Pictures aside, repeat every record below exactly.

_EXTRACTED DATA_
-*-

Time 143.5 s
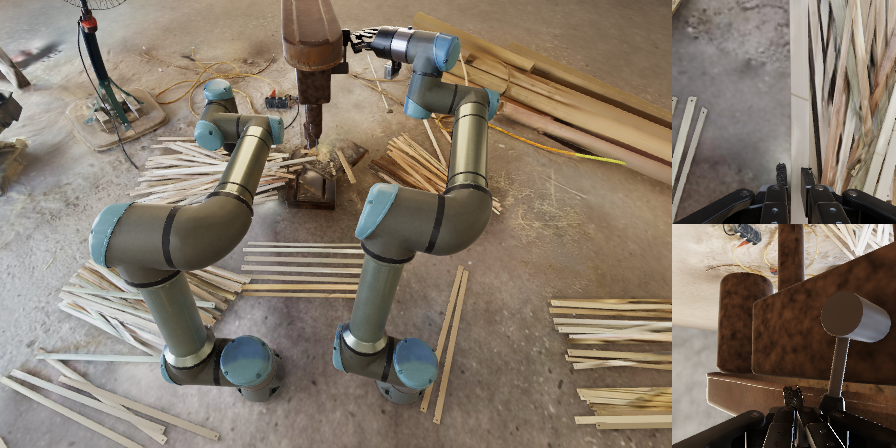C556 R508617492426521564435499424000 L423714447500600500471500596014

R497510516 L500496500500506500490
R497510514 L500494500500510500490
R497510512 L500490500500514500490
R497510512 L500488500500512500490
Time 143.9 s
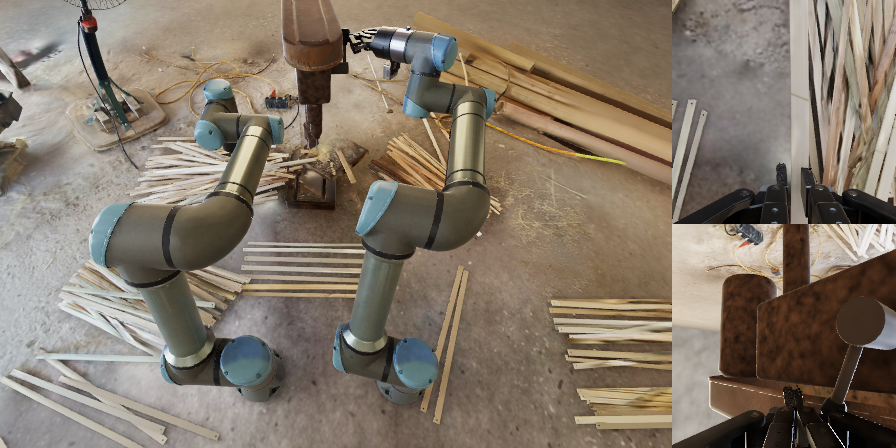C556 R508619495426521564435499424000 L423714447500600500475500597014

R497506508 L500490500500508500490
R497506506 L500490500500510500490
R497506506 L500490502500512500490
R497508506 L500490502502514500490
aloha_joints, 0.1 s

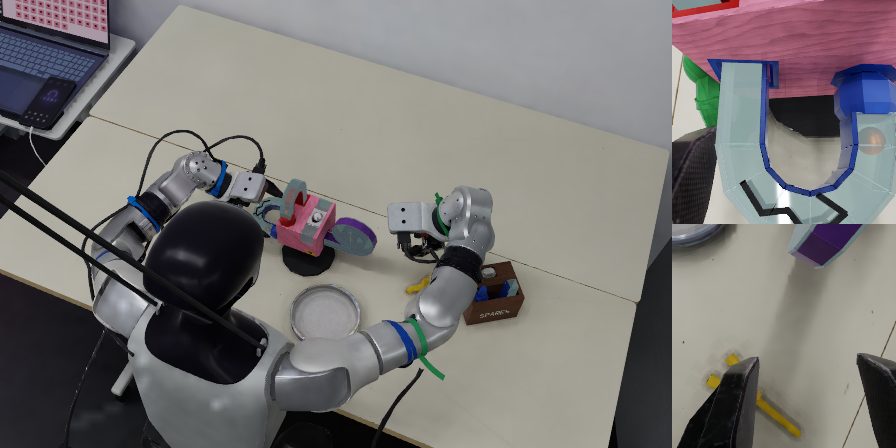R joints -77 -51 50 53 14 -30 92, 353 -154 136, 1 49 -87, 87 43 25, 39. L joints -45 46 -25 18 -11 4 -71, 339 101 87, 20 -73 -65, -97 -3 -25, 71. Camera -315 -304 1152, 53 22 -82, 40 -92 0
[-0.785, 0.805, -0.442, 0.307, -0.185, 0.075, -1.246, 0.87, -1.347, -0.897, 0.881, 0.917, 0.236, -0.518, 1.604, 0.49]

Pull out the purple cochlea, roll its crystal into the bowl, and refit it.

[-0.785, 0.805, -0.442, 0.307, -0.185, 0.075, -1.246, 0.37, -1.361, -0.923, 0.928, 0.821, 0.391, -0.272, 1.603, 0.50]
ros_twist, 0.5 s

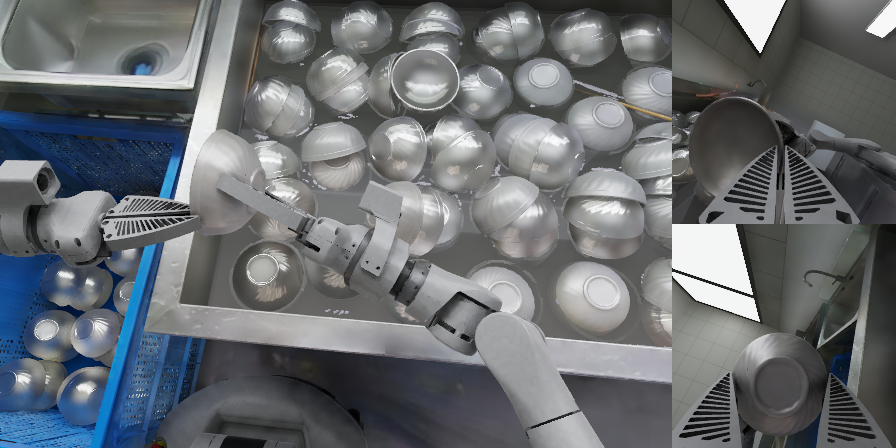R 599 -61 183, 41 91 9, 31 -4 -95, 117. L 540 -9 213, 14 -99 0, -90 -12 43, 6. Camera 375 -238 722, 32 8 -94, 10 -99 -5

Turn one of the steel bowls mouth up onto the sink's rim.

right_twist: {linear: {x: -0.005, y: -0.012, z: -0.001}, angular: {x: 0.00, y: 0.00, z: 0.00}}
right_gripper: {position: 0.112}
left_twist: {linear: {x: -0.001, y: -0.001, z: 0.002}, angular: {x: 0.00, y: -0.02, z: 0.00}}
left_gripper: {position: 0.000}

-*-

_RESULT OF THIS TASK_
Time 143.5 s
C556 R508617492426521564435499424000 L423714447500600500471500596014

R497510516 L500496500500506500490
R497510514 L500494500500510500490
R497510512 L500490500500514500490
R497510512 L500488500500512500490
Time 143.9 s
C556 R508619495426521564435499424000 L423714447500600500475500597014

R497506508 L500490500500508500490
R497506506 L500490500500510500490
R497506506 L500490502500512500490
R497508506 L500490502502514500490
aloha_joints, 0.1 s

R joints -77 -51 50 53 14 -30 92, 353 -154 136, 1 49 -87, 87 43 25, 39. L joints -45 46 -25 18 -11 4 -71, 339 101 87, 20 -73 -65, -97 -3 -25, 71. Camera -315 -304 1152, 53 22 -82, 40 -92 0
[-0.785, 0.805, -0.442, 0.307, -0.185, 0.075, -1.246, 0.87, -1.347, -0.897, 0.881, 0.917, 0.236, -0.518, 1.604, 0.49]

Pull out the purple cochlea, roll its crystal into the bowl, and refit it.

[-0.785, 0.805, -0.442, 0.307, -0.185, 0.075, -1.246, 0.37, -1.361, -0.923, 0.928, 0.821, 0.391, -0.272, 1.603, 0.50]
ros_twist, 0.5 s

R 599 -61 183, 41 91 9, 31 -4 -95, 117. L 540 -9 213, 14 -99 0, -90 -12 43, 6. Camera 375 -238 722, 32 8 -94, 10 -99 -5

Turn one of the steel bowls mouth up onto the sink's rim.

right_twist: {linear: {x: -0.005, y: -0.012, z: -0.001}, angular: {x: 0.00, y: 0.00, z: 0.00}}
right_gripper: {position: 0.112}
left_twist: {linear: {x: -0.001, y: -0.001, z: 0.002}, angular: {x: 0.00, y: -0.02, z: 0.00}}
left_gripper: {position: 0.000}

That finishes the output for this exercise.